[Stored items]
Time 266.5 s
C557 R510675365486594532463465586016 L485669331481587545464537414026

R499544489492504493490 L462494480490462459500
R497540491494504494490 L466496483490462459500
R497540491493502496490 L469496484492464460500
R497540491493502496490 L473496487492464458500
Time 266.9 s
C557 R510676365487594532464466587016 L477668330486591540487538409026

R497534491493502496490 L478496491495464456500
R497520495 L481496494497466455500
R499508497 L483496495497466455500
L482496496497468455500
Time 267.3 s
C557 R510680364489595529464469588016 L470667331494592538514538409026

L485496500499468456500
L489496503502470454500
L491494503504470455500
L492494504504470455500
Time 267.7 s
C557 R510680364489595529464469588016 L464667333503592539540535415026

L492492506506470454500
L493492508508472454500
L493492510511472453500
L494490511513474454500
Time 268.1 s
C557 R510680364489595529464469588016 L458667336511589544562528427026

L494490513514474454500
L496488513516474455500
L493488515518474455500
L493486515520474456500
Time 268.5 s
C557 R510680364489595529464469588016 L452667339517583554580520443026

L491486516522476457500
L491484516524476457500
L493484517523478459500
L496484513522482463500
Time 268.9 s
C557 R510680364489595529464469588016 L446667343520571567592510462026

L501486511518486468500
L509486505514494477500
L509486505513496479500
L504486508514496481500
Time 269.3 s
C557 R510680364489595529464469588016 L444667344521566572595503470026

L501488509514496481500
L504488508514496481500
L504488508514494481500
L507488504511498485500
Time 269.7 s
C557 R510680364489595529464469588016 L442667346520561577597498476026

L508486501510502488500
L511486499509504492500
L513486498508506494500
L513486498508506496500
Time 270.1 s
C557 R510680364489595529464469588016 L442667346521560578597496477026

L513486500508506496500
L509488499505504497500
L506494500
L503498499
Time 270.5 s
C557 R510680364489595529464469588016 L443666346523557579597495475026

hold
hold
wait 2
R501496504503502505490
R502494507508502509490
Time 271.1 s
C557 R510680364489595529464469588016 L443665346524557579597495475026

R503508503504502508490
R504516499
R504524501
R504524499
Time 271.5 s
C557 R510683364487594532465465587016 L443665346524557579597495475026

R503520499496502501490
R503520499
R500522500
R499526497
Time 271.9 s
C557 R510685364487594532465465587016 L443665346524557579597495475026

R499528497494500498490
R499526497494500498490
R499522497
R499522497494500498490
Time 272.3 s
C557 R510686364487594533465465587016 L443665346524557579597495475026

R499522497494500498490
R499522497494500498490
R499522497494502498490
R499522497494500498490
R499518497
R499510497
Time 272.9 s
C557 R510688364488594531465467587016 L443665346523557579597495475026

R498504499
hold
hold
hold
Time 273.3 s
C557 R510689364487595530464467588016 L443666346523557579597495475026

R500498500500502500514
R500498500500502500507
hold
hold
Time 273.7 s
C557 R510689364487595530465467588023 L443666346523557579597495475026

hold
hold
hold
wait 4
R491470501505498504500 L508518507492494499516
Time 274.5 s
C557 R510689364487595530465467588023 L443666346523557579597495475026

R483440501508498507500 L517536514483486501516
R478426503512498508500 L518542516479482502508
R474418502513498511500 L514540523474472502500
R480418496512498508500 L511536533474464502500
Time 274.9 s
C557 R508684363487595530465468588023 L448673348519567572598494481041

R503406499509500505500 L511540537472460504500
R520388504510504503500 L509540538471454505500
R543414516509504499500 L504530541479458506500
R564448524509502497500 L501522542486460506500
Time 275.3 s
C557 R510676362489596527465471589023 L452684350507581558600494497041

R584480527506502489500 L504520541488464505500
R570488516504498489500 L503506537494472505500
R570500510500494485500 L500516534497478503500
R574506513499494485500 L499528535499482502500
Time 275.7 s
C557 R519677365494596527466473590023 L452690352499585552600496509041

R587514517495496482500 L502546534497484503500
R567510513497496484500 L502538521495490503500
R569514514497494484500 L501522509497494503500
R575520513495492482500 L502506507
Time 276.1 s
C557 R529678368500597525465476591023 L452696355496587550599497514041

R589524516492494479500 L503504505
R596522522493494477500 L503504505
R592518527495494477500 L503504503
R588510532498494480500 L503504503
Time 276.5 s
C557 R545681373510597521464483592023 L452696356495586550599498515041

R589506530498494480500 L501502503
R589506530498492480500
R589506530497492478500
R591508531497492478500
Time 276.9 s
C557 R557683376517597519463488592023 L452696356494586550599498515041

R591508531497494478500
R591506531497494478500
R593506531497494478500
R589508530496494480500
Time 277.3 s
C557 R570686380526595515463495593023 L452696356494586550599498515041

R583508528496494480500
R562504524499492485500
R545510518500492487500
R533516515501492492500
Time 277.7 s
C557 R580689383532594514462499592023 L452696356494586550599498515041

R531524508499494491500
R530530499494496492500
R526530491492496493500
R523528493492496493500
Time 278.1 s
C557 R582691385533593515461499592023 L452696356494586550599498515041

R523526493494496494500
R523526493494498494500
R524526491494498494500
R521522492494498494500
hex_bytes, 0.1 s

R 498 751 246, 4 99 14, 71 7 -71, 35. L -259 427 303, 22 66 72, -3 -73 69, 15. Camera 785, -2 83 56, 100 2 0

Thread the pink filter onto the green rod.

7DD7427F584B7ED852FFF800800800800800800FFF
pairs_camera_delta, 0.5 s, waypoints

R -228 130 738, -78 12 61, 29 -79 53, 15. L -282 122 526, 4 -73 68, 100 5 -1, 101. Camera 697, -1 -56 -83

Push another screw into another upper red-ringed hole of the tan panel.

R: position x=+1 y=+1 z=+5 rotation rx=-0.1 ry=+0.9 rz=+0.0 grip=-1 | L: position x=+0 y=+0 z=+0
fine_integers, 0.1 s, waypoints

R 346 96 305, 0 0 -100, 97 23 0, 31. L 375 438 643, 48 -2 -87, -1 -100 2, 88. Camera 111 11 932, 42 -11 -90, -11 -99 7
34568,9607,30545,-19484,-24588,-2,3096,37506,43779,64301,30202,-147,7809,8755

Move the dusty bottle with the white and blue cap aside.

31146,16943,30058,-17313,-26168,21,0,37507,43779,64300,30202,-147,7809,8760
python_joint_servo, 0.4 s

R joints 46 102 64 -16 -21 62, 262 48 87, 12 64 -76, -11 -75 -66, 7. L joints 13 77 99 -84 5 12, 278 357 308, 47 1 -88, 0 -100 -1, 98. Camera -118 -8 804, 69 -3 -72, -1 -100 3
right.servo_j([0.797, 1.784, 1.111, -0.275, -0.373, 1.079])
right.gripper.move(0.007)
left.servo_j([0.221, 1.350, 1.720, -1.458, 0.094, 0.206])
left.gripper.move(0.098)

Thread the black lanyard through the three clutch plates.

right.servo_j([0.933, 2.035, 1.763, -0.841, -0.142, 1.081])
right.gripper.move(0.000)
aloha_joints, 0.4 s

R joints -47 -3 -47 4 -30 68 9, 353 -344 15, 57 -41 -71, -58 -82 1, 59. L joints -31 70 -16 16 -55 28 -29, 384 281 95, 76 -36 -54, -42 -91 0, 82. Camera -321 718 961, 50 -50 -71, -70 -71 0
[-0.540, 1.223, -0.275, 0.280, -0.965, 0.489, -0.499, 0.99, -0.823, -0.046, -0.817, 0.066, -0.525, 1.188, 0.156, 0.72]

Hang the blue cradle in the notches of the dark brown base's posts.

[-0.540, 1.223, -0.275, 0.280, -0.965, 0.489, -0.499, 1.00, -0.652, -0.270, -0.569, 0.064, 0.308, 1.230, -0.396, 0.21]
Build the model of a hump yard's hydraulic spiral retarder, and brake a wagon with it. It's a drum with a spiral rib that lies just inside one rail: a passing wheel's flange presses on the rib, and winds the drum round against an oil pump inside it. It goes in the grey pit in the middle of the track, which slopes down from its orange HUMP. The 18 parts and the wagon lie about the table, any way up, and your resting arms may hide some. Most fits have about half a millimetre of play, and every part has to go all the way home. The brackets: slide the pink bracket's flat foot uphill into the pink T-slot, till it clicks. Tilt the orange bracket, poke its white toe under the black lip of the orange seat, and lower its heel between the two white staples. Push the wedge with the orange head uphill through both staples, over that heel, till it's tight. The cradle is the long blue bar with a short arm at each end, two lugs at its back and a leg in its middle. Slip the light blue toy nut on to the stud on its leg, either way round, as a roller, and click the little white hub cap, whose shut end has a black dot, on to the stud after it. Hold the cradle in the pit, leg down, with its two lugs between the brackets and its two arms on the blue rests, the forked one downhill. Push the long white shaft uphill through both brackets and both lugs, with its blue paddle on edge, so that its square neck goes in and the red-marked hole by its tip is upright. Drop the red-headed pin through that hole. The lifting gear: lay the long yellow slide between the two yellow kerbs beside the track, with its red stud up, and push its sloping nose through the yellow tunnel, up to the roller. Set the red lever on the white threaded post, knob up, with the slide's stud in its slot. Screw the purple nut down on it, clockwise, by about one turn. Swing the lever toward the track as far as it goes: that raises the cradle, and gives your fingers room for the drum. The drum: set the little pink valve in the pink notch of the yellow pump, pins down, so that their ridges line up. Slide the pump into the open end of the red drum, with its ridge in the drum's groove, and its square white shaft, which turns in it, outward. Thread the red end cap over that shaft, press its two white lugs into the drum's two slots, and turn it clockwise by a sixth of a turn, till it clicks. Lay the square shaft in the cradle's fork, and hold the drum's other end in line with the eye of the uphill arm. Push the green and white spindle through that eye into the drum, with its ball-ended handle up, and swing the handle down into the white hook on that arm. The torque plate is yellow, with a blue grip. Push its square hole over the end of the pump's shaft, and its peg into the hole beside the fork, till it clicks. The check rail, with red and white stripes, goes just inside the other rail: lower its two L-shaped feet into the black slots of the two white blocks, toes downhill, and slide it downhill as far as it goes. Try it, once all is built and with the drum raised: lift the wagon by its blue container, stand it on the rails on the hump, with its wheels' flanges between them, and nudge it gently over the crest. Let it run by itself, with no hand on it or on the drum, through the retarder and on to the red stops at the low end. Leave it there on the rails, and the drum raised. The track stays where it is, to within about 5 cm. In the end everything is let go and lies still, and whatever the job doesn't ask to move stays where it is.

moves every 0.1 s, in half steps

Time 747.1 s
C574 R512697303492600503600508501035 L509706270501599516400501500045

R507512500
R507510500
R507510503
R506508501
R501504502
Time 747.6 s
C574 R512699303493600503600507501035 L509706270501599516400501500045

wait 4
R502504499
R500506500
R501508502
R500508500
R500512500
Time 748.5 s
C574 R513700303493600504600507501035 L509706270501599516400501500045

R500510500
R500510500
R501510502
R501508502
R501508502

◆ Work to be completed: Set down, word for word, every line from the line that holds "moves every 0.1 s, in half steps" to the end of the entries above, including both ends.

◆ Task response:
moves every 0.1 s, in half steps

Time 747.1 s
C574 R512697303492600503600508501035 L509706270501599516400501500045

R507512500
R507510500
R507510503
R506508501
R501504502
Time 747.6 s
C574 R512699303493600503600507501035 L509706270501599516400501500045

wait 4
R502504499
R500506500
R501508502
R500508500
R500512500
Time 748.5 s
C574 R513700303493600504600507501035 L509706270501599516400501500045

R500510500
R500510500
R501510502
R501508502
R501508502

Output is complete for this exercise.